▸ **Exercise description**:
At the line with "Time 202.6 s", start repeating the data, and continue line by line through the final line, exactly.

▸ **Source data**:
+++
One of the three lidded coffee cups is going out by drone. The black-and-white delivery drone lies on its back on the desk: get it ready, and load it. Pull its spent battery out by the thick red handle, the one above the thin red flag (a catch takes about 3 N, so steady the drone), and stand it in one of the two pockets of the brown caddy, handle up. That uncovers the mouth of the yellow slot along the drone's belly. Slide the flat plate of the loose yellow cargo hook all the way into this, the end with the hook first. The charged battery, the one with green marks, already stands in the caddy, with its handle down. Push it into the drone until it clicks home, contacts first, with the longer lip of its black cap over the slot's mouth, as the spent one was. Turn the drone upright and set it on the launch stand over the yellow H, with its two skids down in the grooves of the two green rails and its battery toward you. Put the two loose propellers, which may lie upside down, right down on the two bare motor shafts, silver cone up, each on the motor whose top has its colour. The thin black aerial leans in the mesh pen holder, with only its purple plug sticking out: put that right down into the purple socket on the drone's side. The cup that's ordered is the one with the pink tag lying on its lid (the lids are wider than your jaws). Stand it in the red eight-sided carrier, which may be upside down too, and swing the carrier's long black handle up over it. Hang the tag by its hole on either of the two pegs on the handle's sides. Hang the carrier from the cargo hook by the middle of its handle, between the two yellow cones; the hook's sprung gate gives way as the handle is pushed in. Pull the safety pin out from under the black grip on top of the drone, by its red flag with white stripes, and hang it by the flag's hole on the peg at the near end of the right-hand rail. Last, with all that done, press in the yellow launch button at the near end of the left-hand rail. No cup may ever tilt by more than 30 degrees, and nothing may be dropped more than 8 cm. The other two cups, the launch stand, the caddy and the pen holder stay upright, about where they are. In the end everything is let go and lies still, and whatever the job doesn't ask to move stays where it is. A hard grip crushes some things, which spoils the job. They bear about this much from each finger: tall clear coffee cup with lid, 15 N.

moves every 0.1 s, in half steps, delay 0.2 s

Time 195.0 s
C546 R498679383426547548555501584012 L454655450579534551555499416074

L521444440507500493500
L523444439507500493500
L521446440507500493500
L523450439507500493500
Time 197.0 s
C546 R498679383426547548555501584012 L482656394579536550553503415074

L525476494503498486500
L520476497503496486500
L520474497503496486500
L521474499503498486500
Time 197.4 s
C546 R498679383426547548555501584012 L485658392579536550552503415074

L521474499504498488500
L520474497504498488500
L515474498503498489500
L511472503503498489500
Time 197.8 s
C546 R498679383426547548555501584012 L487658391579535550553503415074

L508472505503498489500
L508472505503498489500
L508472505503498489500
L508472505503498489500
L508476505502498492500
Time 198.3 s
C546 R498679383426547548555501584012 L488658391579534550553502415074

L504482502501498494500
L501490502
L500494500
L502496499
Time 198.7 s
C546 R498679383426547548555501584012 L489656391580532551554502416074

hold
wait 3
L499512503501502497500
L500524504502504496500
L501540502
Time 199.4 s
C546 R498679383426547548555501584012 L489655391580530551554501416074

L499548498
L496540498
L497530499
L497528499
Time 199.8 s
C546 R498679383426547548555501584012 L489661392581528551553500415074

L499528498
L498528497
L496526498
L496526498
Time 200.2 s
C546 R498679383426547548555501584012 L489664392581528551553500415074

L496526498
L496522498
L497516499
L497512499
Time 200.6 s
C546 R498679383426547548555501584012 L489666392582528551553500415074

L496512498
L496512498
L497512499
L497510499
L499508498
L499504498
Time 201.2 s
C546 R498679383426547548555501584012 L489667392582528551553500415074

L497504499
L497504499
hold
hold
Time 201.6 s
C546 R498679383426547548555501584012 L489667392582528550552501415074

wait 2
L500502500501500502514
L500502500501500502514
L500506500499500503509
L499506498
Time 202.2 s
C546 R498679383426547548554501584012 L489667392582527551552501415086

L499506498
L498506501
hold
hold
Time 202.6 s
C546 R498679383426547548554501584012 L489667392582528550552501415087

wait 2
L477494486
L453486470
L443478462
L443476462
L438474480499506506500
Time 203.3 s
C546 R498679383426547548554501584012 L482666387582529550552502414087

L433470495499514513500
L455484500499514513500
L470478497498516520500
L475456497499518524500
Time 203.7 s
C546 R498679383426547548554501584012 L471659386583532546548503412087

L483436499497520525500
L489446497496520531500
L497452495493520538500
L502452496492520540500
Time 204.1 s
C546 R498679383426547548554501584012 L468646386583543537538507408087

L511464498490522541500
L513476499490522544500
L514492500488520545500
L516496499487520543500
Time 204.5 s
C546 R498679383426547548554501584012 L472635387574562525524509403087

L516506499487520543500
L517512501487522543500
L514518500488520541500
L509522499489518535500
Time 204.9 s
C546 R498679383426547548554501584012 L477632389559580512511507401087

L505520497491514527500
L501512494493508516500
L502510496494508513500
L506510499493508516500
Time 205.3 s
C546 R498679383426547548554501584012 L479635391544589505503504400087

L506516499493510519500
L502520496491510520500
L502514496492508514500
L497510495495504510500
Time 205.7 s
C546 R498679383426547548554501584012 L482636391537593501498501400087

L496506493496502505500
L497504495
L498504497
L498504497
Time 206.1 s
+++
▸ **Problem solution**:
Time 202.6 s
C546 R498679383426547548554501584012 L489667392582528550552501415087

wait 2
L477494486
L453486470
L443478462
L443476462
L438474480499506506500
Time 203.3 s
C546 R498679383426547548554501584012 L482666387582529550552502414087

L433470495499514513500
L455484500499514513500
L470478497498516520500
L475456497499518524500
Time 203.7 s
C546 R498679383426547548554501584012 L471659386583532546548503412087

L483436499497520525500
L489446497496520531500
L497452495493520538500
L502452496492520540500
Time 204.1 s
C546 R498679383426547548554501584012 L468646386583543537538507408087

L511464498490522541500
L513476499490522544500
L514492500488520545500
L516496499487520543500
Time 204.5 s
C546 R498679383426547548554501584012 L472635387574562525524509403087

L516506499487520543500
L517512501487522543500
L514518500488520541500
L509522499489518535500
Time 204.9 s
C546 R498679383426547548554501584012 L477632389559580512511507401087

L505520497491514527500
L501512494493508516500
L502510496494508513500
L506510499493508516500
Time 205.3 s
C546 R498679383426547548554501584012 L479635391544589505503504400087

L506516499493510519500
L502520496491510520500
L502514496492508514500
L497510495495504510500
Time 205.7 s
C546 R498679383426547548554501584012 L482636391537593501498501400087

L496506493496502505500
L497504495
L498504497
L498504497
Time 206.1 s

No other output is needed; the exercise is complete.